Le choix des trois soeurs est très porteur. Toutes trois venant de la même famille, elles n'en sont pas moins différentes et permettent de tracer trois itinéraires parallèles mais avec trois points de vue.
Trois, celle du milieu dans la fratrie, semble la plus les pieds sur terre, la plus capable à la base de s'adapter à ce changement complet de vie. C'est d'ailleurs elle qui ouvre la voie. D'un savoir-faire issu directement de sa vie paysanne, elle fait un atout professionnel qui lui permet rapidement de trouver sa place : elle sait mieux que personne arranger fruits et légumes en des compositions artistiques pour attirer les clients en quête de fraîcheur dans le restaurant où elle a trouvé du travail. Et pourtant, c'est celle qui se laissera prendre dans les filets de l'amour
Six, jolie et éduquée, est celle qui est allée jusqu'à la fin du collège, qui aime les livres et dont l'ambition semble pouvoir trouver le meilleur écho dans cette nouvelle vie. Son expérience à elle est intellectuelle : travaillant dans une maison de thé-salon littéraire, elle peut nourrir son insatiable désir de connaissance intellectuelle au contact de gens lettrés et d'étudiants étrangers. Mais en contrepartie, c'est elle qui se trouve le plus directement confrontée à la réalité de cette Chine moderne tiraillée entre ouverture et interdits, codes traditionnels et occidentalisation, réalité et propagande.

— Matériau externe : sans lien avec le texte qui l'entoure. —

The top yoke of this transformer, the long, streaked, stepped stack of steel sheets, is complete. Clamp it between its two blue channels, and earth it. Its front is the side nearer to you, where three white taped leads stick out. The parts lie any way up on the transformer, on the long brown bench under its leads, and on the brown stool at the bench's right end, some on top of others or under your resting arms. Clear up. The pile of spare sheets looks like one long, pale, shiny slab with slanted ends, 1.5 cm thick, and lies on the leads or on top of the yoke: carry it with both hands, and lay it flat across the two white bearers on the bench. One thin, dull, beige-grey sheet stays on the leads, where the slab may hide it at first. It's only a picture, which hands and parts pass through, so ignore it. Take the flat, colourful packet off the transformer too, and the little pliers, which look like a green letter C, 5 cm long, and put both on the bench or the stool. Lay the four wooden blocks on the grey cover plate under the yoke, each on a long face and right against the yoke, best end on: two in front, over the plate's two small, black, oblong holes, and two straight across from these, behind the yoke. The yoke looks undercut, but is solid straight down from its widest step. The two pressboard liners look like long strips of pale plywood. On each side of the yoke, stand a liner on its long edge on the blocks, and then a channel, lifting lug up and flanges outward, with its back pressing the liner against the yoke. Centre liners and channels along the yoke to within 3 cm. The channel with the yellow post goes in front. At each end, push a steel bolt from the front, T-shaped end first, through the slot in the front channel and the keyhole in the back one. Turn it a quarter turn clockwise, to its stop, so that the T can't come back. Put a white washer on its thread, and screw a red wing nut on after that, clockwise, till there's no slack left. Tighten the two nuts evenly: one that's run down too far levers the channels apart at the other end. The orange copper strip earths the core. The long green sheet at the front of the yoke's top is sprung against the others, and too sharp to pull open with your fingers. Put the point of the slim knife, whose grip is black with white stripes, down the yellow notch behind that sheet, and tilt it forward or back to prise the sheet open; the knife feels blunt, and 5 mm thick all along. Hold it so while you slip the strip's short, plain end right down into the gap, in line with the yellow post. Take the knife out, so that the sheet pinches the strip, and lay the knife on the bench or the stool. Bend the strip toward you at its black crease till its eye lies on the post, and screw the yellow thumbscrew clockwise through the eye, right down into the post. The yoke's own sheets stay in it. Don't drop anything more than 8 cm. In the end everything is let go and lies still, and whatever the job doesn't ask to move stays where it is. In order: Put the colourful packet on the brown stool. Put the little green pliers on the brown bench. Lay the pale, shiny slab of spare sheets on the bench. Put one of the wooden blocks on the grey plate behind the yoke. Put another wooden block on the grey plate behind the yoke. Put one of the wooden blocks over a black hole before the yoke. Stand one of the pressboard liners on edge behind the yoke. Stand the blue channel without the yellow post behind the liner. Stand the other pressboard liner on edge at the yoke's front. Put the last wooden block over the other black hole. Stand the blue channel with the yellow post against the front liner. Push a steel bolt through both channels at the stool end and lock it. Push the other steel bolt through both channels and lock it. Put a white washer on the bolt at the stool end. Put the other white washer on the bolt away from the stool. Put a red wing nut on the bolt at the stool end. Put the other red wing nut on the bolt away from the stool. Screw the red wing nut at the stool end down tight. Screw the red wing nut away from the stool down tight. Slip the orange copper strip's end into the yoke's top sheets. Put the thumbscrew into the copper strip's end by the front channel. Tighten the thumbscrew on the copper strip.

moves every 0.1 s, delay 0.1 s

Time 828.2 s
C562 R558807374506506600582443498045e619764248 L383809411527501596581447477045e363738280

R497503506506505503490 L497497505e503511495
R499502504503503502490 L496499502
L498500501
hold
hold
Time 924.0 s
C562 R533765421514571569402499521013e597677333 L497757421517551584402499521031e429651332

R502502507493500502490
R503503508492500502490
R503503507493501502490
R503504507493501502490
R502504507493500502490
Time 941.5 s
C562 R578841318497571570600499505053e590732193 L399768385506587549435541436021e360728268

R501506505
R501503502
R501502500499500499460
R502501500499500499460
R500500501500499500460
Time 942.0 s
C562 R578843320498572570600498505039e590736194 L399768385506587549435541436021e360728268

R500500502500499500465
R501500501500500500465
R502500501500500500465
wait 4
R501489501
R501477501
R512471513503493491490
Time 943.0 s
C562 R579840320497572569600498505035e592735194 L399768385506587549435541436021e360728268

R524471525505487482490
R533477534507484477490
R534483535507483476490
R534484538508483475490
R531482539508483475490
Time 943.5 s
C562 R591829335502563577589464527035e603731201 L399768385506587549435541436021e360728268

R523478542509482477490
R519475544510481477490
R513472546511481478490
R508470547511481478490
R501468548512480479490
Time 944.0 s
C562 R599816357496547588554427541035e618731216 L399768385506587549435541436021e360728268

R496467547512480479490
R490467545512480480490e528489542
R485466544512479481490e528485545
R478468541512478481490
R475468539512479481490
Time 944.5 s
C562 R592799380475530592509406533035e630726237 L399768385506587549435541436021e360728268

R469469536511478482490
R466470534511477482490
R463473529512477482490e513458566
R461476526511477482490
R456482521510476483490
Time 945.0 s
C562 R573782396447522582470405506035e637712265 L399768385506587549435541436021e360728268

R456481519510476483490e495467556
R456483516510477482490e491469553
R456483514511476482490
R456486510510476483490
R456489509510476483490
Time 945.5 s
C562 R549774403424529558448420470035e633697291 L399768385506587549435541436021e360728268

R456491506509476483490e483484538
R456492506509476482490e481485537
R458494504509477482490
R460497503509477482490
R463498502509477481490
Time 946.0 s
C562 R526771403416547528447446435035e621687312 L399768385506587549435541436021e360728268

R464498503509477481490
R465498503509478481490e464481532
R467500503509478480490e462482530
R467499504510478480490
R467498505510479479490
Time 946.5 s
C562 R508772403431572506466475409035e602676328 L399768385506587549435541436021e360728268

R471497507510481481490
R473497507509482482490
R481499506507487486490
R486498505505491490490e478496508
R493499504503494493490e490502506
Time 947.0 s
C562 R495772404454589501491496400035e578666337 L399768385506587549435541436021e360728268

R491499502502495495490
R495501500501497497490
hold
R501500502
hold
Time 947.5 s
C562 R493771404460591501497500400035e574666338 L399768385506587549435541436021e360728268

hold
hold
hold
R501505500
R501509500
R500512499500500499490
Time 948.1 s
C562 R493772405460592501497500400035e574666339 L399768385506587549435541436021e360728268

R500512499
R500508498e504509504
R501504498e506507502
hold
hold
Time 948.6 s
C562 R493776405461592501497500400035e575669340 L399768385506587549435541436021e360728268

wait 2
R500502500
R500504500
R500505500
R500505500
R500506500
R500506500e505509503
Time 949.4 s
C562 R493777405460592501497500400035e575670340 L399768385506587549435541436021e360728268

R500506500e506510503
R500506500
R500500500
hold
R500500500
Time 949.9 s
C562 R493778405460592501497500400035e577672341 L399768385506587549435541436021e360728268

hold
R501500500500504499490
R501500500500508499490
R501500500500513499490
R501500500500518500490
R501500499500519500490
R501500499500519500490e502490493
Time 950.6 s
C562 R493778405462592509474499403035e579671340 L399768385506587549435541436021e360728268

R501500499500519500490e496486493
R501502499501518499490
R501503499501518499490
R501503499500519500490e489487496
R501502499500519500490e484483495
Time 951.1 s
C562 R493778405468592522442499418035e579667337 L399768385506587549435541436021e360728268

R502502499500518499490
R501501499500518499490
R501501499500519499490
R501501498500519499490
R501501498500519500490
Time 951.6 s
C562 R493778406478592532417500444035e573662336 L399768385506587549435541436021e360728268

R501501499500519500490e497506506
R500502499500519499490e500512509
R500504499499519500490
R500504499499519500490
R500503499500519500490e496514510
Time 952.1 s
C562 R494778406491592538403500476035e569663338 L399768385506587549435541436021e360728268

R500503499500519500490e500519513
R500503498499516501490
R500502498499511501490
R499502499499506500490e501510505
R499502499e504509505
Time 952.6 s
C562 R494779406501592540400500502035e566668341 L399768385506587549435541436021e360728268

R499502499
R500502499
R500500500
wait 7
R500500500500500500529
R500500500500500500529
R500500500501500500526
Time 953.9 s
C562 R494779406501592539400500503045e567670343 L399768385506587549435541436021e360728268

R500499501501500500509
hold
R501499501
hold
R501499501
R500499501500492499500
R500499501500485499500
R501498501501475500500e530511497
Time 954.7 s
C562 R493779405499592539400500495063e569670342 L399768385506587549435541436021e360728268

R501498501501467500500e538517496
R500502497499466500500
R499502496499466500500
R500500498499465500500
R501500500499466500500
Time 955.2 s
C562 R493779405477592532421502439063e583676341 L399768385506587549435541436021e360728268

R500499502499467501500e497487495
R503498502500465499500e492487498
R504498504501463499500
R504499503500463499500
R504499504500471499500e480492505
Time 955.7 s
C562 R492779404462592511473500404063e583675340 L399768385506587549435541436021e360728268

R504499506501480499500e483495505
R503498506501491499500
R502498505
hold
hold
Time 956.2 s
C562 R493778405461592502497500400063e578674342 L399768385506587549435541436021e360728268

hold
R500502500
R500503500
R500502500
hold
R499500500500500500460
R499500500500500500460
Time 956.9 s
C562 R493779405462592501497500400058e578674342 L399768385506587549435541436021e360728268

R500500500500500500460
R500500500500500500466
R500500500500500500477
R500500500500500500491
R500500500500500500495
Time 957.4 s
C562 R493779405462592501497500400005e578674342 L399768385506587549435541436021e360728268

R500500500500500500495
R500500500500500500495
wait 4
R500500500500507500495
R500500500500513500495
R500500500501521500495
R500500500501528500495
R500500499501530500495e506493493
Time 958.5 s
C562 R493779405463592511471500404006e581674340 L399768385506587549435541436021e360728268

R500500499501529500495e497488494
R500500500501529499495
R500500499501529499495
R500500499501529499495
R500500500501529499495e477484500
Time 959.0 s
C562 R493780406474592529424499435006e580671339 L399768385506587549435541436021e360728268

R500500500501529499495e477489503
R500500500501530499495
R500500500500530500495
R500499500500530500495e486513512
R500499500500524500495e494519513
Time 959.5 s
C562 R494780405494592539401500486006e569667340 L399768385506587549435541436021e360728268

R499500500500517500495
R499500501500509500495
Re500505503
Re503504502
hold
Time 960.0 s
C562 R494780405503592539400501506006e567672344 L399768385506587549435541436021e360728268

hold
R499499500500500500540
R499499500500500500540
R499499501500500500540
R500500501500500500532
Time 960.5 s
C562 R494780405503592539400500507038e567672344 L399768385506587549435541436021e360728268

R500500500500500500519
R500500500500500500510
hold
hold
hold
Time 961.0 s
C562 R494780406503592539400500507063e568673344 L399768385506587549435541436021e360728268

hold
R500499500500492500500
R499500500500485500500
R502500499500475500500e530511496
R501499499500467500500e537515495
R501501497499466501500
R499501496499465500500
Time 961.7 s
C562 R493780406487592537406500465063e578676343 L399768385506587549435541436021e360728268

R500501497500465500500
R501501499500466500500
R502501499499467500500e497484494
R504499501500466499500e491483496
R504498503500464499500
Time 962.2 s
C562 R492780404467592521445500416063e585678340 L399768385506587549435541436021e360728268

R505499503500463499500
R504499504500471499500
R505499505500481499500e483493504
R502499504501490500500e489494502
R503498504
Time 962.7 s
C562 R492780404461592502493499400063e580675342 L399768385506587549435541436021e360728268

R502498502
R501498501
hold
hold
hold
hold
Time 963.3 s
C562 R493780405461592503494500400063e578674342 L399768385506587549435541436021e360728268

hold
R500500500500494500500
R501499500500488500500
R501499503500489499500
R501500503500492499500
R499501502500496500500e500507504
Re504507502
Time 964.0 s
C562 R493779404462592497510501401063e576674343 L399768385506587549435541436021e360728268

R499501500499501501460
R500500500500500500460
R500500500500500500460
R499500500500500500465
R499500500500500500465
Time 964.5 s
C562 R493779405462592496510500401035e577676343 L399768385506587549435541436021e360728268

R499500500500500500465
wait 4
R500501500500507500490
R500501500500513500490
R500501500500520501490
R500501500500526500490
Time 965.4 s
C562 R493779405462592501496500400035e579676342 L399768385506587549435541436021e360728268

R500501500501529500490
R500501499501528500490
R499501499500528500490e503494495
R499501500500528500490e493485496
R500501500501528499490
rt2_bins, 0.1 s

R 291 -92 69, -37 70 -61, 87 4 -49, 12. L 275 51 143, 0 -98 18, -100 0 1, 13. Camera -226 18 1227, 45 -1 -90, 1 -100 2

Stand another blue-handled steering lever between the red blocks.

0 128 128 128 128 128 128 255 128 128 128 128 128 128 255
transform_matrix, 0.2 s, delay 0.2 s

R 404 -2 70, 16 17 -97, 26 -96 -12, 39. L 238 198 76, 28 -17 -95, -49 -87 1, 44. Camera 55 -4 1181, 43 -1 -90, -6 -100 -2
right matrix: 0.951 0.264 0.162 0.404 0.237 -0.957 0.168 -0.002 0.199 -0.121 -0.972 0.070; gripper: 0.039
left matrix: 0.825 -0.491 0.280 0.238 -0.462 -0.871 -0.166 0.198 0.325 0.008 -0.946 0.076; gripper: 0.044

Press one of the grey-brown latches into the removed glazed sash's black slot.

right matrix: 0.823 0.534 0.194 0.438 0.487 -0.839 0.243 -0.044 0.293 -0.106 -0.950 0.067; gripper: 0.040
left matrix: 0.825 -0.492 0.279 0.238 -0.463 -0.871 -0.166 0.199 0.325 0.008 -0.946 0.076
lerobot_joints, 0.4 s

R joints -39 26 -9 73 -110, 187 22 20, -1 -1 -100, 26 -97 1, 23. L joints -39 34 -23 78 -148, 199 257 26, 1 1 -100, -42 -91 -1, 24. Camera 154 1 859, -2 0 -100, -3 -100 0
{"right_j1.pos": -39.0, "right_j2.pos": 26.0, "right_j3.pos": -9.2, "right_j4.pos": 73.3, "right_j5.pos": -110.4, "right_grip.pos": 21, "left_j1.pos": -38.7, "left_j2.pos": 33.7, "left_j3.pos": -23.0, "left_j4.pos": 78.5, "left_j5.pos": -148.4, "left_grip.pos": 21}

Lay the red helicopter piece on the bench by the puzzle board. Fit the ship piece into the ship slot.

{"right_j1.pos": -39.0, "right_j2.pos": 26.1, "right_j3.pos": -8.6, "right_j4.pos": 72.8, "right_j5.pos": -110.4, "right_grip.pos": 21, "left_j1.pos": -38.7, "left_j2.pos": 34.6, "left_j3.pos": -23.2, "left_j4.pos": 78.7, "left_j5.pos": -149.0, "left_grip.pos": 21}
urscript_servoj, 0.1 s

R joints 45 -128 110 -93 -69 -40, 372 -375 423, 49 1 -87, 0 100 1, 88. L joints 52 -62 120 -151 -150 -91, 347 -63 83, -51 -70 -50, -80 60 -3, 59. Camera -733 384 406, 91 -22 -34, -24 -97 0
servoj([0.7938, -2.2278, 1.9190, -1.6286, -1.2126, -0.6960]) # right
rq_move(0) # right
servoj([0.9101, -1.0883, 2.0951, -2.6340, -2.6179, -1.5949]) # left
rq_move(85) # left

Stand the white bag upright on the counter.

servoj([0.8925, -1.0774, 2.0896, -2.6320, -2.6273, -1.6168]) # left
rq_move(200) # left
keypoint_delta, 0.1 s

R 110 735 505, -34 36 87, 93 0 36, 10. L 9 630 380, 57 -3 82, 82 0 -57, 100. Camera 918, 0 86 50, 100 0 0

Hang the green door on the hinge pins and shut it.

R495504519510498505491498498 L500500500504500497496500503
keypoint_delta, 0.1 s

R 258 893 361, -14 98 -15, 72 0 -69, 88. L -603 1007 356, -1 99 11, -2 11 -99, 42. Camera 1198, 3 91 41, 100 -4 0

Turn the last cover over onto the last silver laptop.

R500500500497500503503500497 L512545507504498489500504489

Quant à Cinq, la moins jolie, un peu simplette et qui ne sait pas lire, c'est sans doute celle dont on imaginerait le moins qu'elle puisse réussir l'aventure de l'émancipation. Or son désir justement d'en remontrer à tous ceux qui la croient limitée lui permet peut-être de parcourir le plus long chemin des trois : à force de curiosité, d'observation, en adaptant sa connaissance d'une vie proche de la nature et son pragmatisme, elle réussit à développer des compétences insoupçonnées. C'est également le personnage le plus poétique à mon sens, dans les correspondances qu'elle établit entre la vie moderne, ou les sentiments, et la nature qui a jusque là été son unique univers.

Un jeu de regards, exotismes emboîtés.
Pour un Occidental mal-dégrossi quant à la connaissance de la Chine, ce roman possède une qualité particulière : il met en oeuvre des points de vue croisés et à plusieurs niveaux. Ça en fait, je trouve, le charme principal. 
En effet, l'auteur met tout d'abord en scène la rencontre entre deux Chines : le monde rural et le monde urbain. Le regard que chaque partie porte sur l'autre partie est fait de surprise, de chocs, parfois d'incompréhension mais il semble que le désir de comprendre soit omniprésent. Ces frottements donnent d'ailleurs lieu à des passages assez drôles -même si là encore, pour un lecteur étranger il est parfois difficile de tout apprécier à sa juste valeur. 
Un deuxième niveau apparaît grâce aux personnages occidentaux qui traversent la vie de Six. Si la jeune fille se moque gentiment de leur incapacité à utiliser les trois tons de voix permettant de donner leur sens aux mots (ce qui donne lieu à des passages assez drôles), les étudiants rient de leur côté avec bienveillance des phrases anglo-chinoises de la jeune fille. De même, leur présence est prétexte à la confrontation des vérités sur la situation politique et économique de la Chine : vérité officielle, vérité des dissidents, vérité des Occidentaux.
Le troisième niveau naît évidemment de la lecture du roman par un esprit qui n'y connaît pas grand chose et qui sourit, s'étonne ou parfois se rebiffe à l'expression de tous ces points de vue. D'autant que le roman est émaillé de retours en arrière permettant de mettre ce début de XXIe siècle en perspective avec l'histoire contemporaine de la Chine.

Si la valeur littéraire de ce roman est à mon avis discutable, il s'en dégage cependant une certaine poésie et un charme certain. C'est surtout l'aspect témoignage et le tableau sociologique qu'il présente de la Chine que je retiendrai.